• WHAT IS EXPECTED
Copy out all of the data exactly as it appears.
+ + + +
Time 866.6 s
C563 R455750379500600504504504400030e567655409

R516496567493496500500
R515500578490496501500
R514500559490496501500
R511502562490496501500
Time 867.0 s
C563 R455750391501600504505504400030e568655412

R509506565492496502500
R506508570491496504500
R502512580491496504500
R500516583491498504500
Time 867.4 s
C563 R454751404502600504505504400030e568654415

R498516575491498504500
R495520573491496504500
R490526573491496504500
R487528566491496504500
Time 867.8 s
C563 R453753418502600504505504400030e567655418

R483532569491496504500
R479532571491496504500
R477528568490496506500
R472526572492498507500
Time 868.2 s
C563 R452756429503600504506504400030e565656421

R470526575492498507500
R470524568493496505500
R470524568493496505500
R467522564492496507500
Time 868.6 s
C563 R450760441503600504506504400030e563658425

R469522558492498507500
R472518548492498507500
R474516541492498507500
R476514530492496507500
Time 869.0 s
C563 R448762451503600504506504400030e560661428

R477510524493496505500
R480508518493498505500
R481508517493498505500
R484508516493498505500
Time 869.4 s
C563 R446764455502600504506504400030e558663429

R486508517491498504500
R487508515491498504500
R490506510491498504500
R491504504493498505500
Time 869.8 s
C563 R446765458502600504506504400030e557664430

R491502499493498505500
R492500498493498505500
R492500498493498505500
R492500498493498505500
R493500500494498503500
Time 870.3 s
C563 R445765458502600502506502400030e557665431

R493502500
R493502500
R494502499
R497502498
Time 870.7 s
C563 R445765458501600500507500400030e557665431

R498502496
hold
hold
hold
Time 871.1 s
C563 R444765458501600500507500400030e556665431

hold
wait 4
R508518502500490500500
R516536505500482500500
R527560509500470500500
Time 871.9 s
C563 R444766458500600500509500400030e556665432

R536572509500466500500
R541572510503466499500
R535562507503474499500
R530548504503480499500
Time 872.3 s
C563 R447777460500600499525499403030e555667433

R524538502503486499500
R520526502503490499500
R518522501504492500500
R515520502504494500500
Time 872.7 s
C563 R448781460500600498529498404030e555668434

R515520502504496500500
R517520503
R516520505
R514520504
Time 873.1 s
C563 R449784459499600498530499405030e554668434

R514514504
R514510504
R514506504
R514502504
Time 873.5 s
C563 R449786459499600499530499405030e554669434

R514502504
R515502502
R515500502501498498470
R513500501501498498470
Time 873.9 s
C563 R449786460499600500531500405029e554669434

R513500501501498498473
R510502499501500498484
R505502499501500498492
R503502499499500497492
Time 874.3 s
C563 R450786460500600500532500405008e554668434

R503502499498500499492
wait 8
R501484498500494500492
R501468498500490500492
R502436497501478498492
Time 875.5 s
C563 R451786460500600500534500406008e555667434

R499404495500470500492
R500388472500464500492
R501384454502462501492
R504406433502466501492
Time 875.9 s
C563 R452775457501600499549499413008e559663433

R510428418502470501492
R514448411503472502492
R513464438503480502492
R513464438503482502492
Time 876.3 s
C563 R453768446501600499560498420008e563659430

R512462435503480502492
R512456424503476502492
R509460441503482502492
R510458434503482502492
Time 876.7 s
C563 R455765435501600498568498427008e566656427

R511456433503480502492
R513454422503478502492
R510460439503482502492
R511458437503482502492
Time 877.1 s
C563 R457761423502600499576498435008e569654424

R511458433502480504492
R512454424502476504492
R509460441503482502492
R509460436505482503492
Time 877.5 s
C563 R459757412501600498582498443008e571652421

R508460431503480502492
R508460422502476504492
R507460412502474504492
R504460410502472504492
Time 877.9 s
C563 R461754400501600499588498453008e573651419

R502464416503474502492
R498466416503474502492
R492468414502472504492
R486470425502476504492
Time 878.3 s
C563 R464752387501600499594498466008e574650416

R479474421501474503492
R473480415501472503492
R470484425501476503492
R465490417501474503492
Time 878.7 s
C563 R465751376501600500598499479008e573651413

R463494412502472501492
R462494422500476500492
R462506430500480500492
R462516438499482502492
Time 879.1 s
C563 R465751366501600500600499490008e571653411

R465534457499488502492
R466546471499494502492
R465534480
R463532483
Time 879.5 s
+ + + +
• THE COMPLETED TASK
Time 866.6 s
C563 R455750379500600504504504400030e567655409

R516496567493496500500
R515500578490496501500
R514500559490496501500
R511502562490496501500
Time 867.0 s
C563 R455750391501600504505504400030e568655412

R509506565492496502500
R506508570491496504500
R502512580491496504500
R500516583491498504500
Time 867.4 s
C563 R454751404502600504505504400030e568654415

R498516575491498504500
R495520573491496504500
R490526573491496504500
R487528566491496504500
Time 867.8 s
C563 R453753418502600504505504400030e567655418

R483532569491496504500
R479532571491496504500
R477528568490496506500
R472526572492498507500
Time 868.2 s
C563 R452756429503600504506504400030e565656421

R470526575492498507500
R470524568493496505500
R470524568493496505500
R467522564492496507500
Time 868.6 s
C563 R450760441503600504506504400030e563658425

R469522558492498507500
R472518548492498507500
R474516541492498507500
R476514530492496507500
Time 869.0 s
C563 R448762451503600504506504400030e560661428

R477510524493496505500
R480508518493498505500
R481508517493498505500
R484508516493498505500
Time 869.4 s
C563 R446764455502600504506504400030e558663429

R486508517491498504500
R487508515491498504500
R490506510491498504500
R491504504493498505500
Time 869.8 s
C563 R446765458502600504506504400030e557664430

R491502499493498505500
R492500498493498505500
R492500498493498505500
R492500498493498505500
R493500500494498503500
Time 870.3 s
C563 R445765458502600502506502400030e557665431

R493502500
R493502500
R494502499
R497502498
Time 870.7 s
C563 R445765458501600500507500400030e557665431

R498502496
hold
hold
hold
Time 871.1 s
C563 R444765458501600500507500400030e556665431

hold
wait 4
R508518502500490500500
R516536505500482500500
R527560509500470500500
Time 871.9 s
C563 R444766458500600500509500400030e556665432

R536572509500466500500
R541572510503466499500
R535562507503474499500
R530548504503480499500
Time 872.3 s
C563 R447777460500600499525499403030e555667433

R524538502503486499500
R520526502503490499500
R518522501504492500500
R515520502504494500500
Time 872.7 s
C563 R448781460500600498529498404030e555668434

R515520502504496500500
R517520503
R516520505
R514520504
Time 873.1 s
C563 R449784459499600498530499405030e554668434

R514514504
R514510504
R514506504
R514502504
Time 873.5 s
C563 R449786459499600499530499405030e554669434

R514502504
R515502502
R515500502501498498470
R513500501501498498470
Time 873.9 s
C563 R449786460499600500531500405029e554669434

R513500501501498498473
R510502499501500498484
R505502499501500498492
R503502499499500497492
Time 874.3 s
C563 R450786460500600500532500405008e554668434

R503502499498500499492
wait 8
R501484498500494500492
R501468498500490500492
R502436497501478498492
Time 875.5 s
C563 R451786460500600500534500406008e555667434

R499404495500470500492
R500388472500464500492
R501384454502462501492
R504406433502466501492
Time 875.9 s
C563 R452775457501600499549499413008e559663433

R510428418502470501492
R514448411503472502492
R513464438503480502492
R513464438503482502492
Time 876.3 s
C563 R453768446501600499560498420008e563659430

R512462435503480502492
R512456424503476502492
R509460441503482502492
R510458434503482502492
Time 876.7 s
C563 R455765435501600498568498427008e566656427

R511456433503480502492
R513454422503478502492
R510460439503482502492
R511458437503482502492
Time 877.1 s
C563 R457761423502600499576498435008e569654424

R511458433502480504492
R512454424502476504492
R509460441503482502492
R509460436505482503492
Time 877.5 s
C563 R459757412501600498582498443008e571652421

R508460431503480502492
R508460422502476504492
R507460412502474504492
R504460410502472504492
Time 877.9 s
C563 R461754400501600499588498453008e573651419

R502464416503474502492
R498466416503474502492
R492468414502472504492
R486470425502476504492
Time 878.3 s
C563 R464752387501600499594498466008e574650416

R479474421501474503492
R473480415501472503492
R470484425501476503492
R465490417501474503492
Time 878.7 s
C563 R465751376501600500598499479008e573651413

R463494412502472501492
R462494422500476500492
R462506430500480500492
R462516438499482502492
Time 879.1 s
C563 R465751366501600500600499490008e571653411

R465534457499488502492
R466546471499494502492
R465534480
R463532483
Time 879.5 s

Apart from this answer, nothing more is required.